A significant difference in chronic pain between the study groups was reported in two of the studies. Kalidarei et al. demonstrated lower chronic pain in the nonfixation group (P = 0.002).[39] while another study by Wang et al. showed that 2.2% and 2.1% of patients in the fixation with tack and fixation with NBCA glue and tack group were found to have chronic groin pain as compared to none in the other two subgroups (P = 0.005).[43] On the contrary, Mohammad et al.[44] reported that there were no significant differences (P = 0.26) between both subgroups.
Hernia recurrence in the six studies was either not significant[39],[40],[45] or not present.[41],[43],[44]
Types of mesh
Seven studies discussed the use of different types of mesh for the repair of the inguinal hernia defect. Three studies compared the use of traditional monofilament polypropylene meshes against other types of propylene meshes. An RCT by Bittner et al.[46] showed that seroma formation was significantly higher in the traditional heavy-weight (HW) propylene meshes in the early postoperative period as compared to the titanized light-weighted (TLW) meshes (P = 0.0415). Seroma formation was not significant between both groups after 4 months. Another RCT by Bittner et al.[47] showed no differences in seroma formation between traditional HW, MW, LW, and titanized light-weight TLW meshes. Chronic pain was reported to be not significant between study groups in both studies. Another prospective study by Agarwal et al.[48] compared the outcomes between LW meshes and traditional polypropylene meshes. The differences in seroma formation and hernia recurrences (P = 0.14) were found to be insignificant. Chronic pain was not reported.
Three of these studies explored the use of a self-adhesive mesh. Two prospective studies, Zhu et al.[6] and Bresnahan et al.,[49] reported seroma formation in 9.52% and 14.3% of patients, respectively. Another retrospective study conducted by Davila et al. demonstrated that seroma formation was significantly lower in the tacked group as compared to the self-adhering group (P = 0.04).[50] Chronic pain was reported in only 4.76% of patients in the study by Zhu et al., while no hernia recurrences were reported among the three studies.
A case series exploring the use of a novel 3D anatomical large pore LW mesh in bilateral inguinal hernia repair was explored by Grau et al.,[51] which demonstrated an incidence of seroma in 9% of patients, that resolved within a month. There were no reports of chronic groin pain and hernia recurrences.

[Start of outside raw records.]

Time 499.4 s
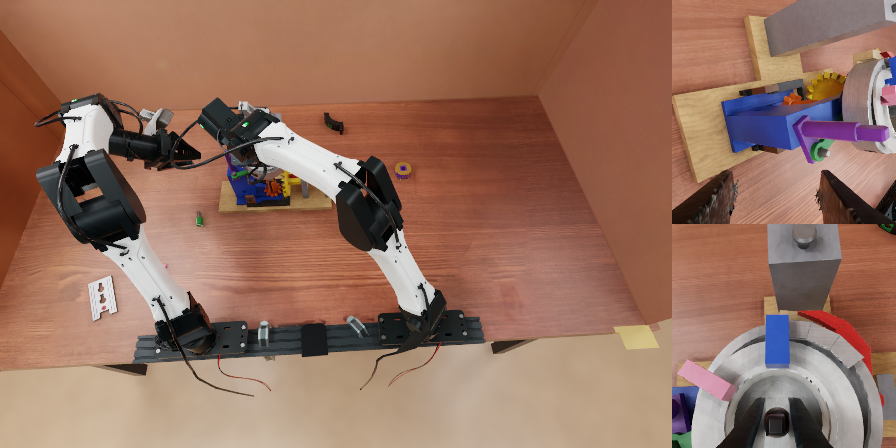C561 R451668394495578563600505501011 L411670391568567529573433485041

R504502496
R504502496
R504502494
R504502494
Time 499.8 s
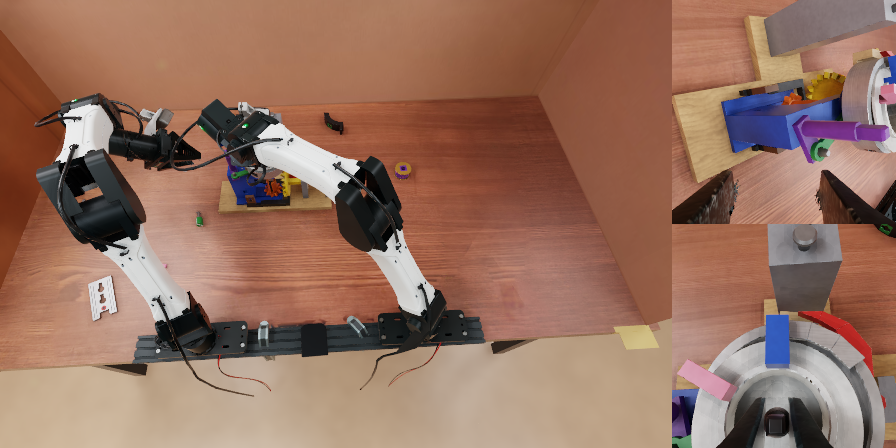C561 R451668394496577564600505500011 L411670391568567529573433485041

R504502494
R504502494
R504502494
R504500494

Bioabsorbable hernia plugs
The use of a bioabsorbable plug (Bio-A; WL Gore, Flagstaff, AZ) was explored in a retrospective study by Osayi et al.,[52] consisting of 44 patients. Seroma was reported in 15.4% of the 39 patients, while chronic groin pain and hernia recurrences were reported in 15% and 5%, respectively, out of the 30 patients followed up long term.
Discussion | |  |
In this study, we found that surgical drain placement shows promise in preventing seroma formation. It is hypothesized that drains left in the preperitoneal space facilitate the collapse of the dead space, leading to early adhesion formation and in turn lowered seroma formation.[15] However, the use of drains can cause a risk of bacterial migration and mesh infection if left in situ for a prolonged duration.[16] Generally, drains do not need to be routinely used for small inguinal hernias due to the lower risk of seroma formation.[7] Contemporary guidelines, including the 2018 International Guidelines for Groin Hernia Management by the HerniaSurge Group, does not recommend routine drain insertion after an uncomplicated repair as the results for drain insertion for prevention of seroma formation are inconclusive.[2]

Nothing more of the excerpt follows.